It is told that Nadra Moutran, Nakhlé's brother, was very much friend with Izzet Pasha El-'Abed (born at Damascus in 1836), one of the leaders of the reactionary group in the Ottoman Empire, second secretary and chief advisor of sultan Abdûl-Hamid. Izzet Pasha also was responsible, as president, for the building of the famous Hijaz railroad from Turkey to Medina, depicted in the film “Lawrence of Arabia”. When Nadra Moutran was at Istanbul (Constantinople), he frequently paid visits to his friend Izzet Pasha. On the other hand, a German contemporary publication refers that Rachîd Moutran, Nadra's brother, originally much in favor of Abdûl-Hamid, was so much abhorred with the Armenian massacres that he separated his political ideas from those of the sultan. However, the Germans found that he only had been austed from power by the Malhamés. Rachîd was very much contrary to constitutionalism in the Ottoman Empire, because he believed that this Western form of government didn't serve for the Ottoman Empire. He felt so much anger about the emerging victory of the constitution that he called Ahmed Riza (a prominent Young Turk and later Minister of Education) a mean idiot and the members of the Arab-Ottoman Brotherhood (Al-ikha) scoundrels.

The Moutran family had become acquainted with Ahmad Izzet Bey al-'Abid during the term of office of Kıbrıslı Mehmed Kamil Pasha (1833–1913), the sultan's grand vizier in Istanbul. Kamil Pasha held close relationships with Arab circles in Istanbul around Yussef Moutran, Nakhlé's brother, and Ahmed Izzet Bey al-'Abid (also a major shareholder in the Suez Canal Company in Egypt) who, at the time, were employed in the department of commerce in the Ottoman government.

Nakhlé Moutran Pasha remained for some time in the United States, residing at the Hotel Plaza. It seems that he had polital meetings with the leaders of the 250,000 Syrians who lived in the United States. Many of them were citizens. Nakhlé told the editors of the Syrian papers to urge them to vote for William Howard Taft (1857–1930) who really was elected, in 1908, the 27th president of the United States.

Back in France

On the morning of October 1, 1908, Nakhlé sailed on the French liner La Provence for Paris. Before leaving, he gave an interview for the New York Times, explaining that he was a close friend of Rachîd Effendi, brother of the present sultan Abdûl-Hamid. If the former should be placed on the throne of Turkey in his brother's stead, he expected to have a high place in the new government.
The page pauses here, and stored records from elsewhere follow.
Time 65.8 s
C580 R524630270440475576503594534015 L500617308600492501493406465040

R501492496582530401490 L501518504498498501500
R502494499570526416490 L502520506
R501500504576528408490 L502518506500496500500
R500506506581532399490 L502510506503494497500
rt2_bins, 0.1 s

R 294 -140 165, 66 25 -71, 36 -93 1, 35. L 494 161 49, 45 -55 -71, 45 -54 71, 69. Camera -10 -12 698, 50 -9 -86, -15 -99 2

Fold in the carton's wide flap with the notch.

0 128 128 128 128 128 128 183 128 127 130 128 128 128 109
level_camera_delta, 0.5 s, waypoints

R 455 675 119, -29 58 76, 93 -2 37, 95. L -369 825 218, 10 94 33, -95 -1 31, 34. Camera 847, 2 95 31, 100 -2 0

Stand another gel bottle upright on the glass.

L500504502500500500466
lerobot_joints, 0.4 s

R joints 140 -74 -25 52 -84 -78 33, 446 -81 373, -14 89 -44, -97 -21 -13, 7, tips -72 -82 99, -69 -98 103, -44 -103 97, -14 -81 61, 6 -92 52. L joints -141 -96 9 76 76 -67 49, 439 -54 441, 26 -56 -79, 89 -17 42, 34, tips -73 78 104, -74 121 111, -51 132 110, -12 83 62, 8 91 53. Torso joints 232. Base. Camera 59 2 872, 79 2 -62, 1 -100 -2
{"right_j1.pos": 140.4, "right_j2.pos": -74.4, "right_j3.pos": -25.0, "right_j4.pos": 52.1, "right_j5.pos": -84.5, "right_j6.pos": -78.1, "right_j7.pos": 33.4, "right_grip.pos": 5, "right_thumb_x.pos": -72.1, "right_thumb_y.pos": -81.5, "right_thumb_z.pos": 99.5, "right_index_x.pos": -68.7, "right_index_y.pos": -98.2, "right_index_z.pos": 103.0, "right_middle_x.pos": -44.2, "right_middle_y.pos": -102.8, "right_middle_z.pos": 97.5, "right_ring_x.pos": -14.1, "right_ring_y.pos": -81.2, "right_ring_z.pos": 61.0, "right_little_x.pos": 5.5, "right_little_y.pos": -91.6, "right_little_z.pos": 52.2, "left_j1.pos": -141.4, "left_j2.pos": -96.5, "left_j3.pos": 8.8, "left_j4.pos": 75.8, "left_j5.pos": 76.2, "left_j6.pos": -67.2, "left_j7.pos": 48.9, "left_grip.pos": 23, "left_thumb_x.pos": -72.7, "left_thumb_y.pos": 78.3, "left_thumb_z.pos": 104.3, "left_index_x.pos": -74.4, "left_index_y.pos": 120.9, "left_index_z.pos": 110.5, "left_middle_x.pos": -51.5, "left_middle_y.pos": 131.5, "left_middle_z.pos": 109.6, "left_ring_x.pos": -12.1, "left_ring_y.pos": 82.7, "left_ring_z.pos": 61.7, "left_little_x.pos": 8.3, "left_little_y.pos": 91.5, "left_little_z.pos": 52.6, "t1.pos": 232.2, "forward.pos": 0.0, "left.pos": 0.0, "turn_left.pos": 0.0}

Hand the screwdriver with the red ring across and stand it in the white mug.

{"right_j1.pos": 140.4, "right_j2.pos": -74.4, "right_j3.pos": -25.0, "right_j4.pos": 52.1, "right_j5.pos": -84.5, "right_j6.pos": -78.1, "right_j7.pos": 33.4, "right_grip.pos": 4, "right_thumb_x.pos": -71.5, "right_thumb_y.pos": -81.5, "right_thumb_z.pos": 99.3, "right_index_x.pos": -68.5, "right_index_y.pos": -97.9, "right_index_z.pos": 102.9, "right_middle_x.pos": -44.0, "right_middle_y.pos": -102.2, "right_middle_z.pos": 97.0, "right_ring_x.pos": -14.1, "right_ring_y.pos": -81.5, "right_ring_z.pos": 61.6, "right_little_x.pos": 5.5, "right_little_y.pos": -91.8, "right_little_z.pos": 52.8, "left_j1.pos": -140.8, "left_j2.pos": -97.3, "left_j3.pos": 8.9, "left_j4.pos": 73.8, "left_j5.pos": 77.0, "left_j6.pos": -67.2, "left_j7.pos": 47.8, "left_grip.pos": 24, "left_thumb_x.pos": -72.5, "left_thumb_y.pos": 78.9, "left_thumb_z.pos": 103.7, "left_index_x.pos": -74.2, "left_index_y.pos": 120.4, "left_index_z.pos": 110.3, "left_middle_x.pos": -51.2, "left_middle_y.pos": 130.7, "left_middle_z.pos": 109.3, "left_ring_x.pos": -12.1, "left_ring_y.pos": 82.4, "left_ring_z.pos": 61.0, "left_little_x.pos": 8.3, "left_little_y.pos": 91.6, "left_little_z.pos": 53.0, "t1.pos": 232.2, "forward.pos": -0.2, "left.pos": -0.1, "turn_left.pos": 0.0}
Through an interpreter, he observed about the present conditions in the Ottoman Empire:

“The situation in Turkey is alarming. The Young Turks party is in power, but they are divided. There are two elements – the radicals and conservatives. I am certain there will be a renewal of the Macedonia revolts. The young Turks are losing their grip. They are verging on despotism and abusing their powers. They are riding roughshod over the Sultan, which is causing the enmity of the religious element.” (The New York Times, October 1, 1908).

He further explained that the German Ambassador helped the Sultan in negotiating the loan of the 4,000,000 livres recently obtained from the Deutsche Bank. He believed that the conservative faction will assert itself and that the next sultan will be Rachîd Effendi in place of his brother.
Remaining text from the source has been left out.